Don Ricardo Blázquez (culpable de la fiebre inicial de mi escritura) fue capaz de hacerme ver cómo la cruz de la injusticia cae sobre los hombros de los desheredados de la tierra. Nos hablaba como hablan los maestros cuando tienen en el lenguaje del corazón el amor a la enseñanza. Nos hizo ver en el hombre que sufre al crucificado del Arrabal, dejándonos en el corazón esa puntada que siembra, en la niñez, la simiente que hace surgir el fruto de la solidaridad sobre el breve y vertiginoso carrusel de la vida.

En mis labios sigue vivo (lo he contado muchas veces) el sabor frío del mármol verdoso de aquel altar. Mi madre contaba que, dando mis primeros pasos, corría para ver y charlar con el fiel amigo que me esperaba en la cruz.

No habían pasado muchos años cuando, dirigidos por ese gran actor que es Vicente Hernández, todos los cofrades cantábamos, por el Puente Romano al Cristo, mientras vestíamos el hábito monacal que, por sencillo, resplandece como pocos en las negras entrañas de la noche: "Perdona a tu pueblo, Señor, perdona a tu pueblo, perdónalo Señor...".

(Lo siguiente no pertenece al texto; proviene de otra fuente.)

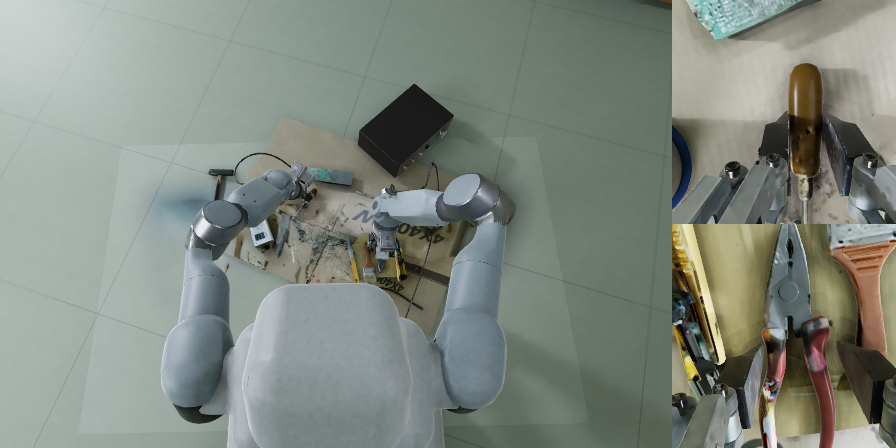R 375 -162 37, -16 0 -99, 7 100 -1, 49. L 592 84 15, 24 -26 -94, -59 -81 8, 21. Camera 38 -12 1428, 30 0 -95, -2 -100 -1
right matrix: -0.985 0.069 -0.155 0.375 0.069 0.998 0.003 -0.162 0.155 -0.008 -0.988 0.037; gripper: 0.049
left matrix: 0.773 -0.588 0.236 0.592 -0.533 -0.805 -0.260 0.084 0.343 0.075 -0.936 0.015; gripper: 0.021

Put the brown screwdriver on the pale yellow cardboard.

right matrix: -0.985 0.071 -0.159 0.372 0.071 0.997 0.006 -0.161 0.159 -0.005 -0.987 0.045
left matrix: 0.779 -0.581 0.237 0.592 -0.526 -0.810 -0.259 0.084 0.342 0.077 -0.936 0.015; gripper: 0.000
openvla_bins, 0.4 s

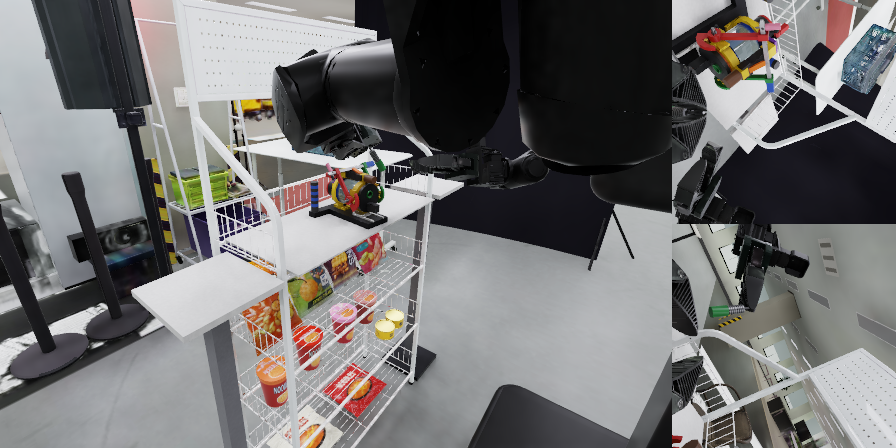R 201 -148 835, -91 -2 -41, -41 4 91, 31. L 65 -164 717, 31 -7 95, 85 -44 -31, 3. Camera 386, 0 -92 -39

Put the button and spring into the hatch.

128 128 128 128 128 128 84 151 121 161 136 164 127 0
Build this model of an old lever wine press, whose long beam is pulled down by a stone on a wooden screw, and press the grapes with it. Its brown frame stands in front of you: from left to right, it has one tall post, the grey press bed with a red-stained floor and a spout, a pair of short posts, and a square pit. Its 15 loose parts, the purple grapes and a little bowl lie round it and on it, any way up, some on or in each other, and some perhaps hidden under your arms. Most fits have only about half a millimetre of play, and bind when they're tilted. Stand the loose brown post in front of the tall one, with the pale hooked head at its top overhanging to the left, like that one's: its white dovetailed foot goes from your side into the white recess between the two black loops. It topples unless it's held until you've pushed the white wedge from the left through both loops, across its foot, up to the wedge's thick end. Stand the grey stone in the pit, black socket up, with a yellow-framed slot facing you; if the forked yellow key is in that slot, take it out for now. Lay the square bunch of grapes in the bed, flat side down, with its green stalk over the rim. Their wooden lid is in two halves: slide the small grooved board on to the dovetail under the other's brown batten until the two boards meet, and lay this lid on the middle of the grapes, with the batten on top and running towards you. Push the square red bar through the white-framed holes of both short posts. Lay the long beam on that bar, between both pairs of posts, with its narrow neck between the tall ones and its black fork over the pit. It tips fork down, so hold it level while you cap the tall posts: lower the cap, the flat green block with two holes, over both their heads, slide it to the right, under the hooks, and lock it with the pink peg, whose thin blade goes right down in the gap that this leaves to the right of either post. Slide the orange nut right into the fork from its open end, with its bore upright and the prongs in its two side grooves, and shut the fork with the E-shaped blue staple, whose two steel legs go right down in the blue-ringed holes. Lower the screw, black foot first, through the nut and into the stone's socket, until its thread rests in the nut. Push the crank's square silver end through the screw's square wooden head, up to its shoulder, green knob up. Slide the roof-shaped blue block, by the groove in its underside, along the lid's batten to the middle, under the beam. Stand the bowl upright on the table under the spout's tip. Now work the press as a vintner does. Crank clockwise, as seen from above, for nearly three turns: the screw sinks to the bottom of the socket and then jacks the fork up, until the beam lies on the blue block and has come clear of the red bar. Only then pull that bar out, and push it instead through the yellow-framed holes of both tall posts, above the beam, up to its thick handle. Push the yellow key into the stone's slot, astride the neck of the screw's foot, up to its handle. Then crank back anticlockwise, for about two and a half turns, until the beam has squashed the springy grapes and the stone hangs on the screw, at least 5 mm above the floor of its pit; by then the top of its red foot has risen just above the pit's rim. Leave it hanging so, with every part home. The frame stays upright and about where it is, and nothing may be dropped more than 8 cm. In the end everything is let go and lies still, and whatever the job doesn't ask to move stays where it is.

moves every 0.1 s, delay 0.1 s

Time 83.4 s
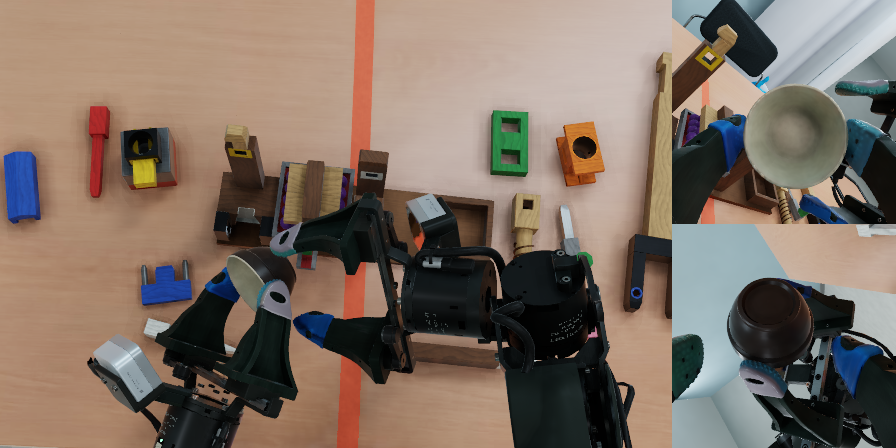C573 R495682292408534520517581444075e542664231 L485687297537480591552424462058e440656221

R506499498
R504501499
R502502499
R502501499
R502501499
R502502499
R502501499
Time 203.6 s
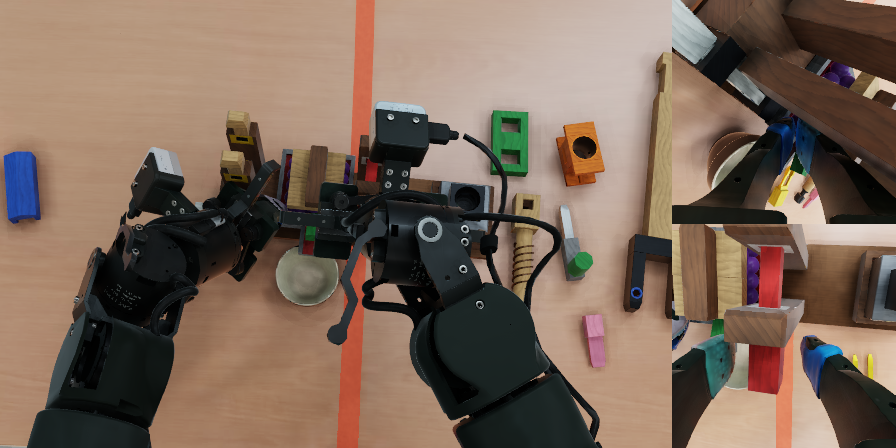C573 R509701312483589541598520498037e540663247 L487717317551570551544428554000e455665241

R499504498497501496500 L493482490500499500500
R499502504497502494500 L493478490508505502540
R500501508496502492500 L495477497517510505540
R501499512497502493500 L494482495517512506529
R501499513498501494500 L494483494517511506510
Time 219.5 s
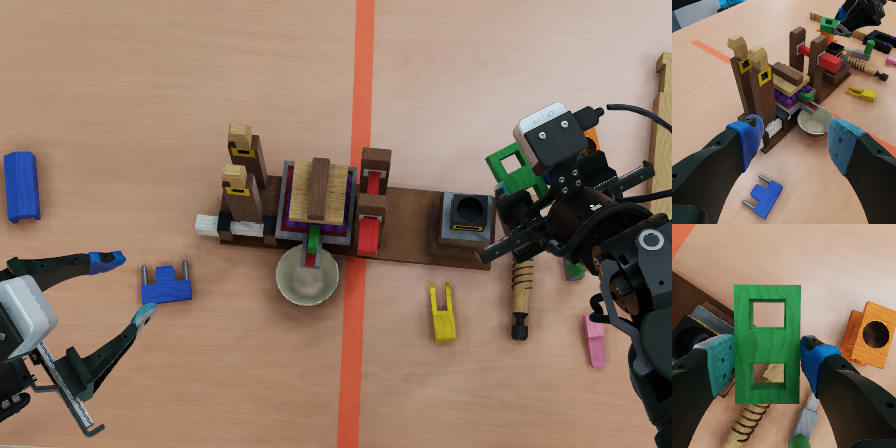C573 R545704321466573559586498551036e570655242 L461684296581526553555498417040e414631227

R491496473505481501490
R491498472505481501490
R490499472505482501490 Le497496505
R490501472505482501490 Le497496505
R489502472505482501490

Cuando estaba diseñando la estructura del pregón, entre versos y recordaciones, esas vivencias me daban cierto pánico, al suponer que podría perder la compostura preso de una emoción incontrolable al ver a mi lado al Cristo del Amor y de la Paz.

El momento más impactante, que sobrepasó aquella puesta en escena tan espectacular que lograron los técnicos del Liceo, fue por la mañana, cuando lo vi entre ensayos de luces y sombras sobre el escenario. La imagen más importante que contemplaron mis ojos había recorrido el mayor trayecto de su larga estancia de siglos en Salamanca, para presidir el pregón que iba a pronunciar aquel niño que, prendado de su belleza, lo hizo suyo para sentir a su lado la soledad de la cruz.

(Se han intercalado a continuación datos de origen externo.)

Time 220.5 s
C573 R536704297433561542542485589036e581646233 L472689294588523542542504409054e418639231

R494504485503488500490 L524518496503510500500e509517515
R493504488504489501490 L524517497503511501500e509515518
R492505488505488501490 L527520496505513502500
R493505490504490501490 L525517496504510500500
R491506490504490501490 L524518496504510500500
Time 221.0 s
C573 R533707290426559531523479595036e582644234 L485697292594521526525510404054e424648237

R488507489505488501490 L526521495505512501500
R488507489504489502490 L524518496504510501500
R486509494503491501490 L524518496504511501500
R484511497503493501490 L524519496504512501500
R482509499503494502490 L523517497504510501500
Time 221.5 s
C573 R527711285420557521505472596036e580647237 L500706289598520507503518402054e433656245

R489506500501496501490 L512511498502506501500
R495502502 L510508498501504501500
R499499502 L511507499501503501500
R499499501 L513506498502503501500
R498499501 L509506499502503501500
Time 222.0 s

En los primeros años de la floreciente etapa de la Hermandad del Cristo del Amor y de la Paz, aquel sacerdote inolvidable que fue don Rafael Sánchez Pascual, puso su empeño en hacernos comprender a los jóvenes cofrades, que aquella talla pequeña, pero impresionante por su valor artístico, no debería suplantar nunca al Cristo auténtico que nos espera en la eucaristía y en el alma de cualquier hombre que mirándonos a los ojos nos ruegue auxilio.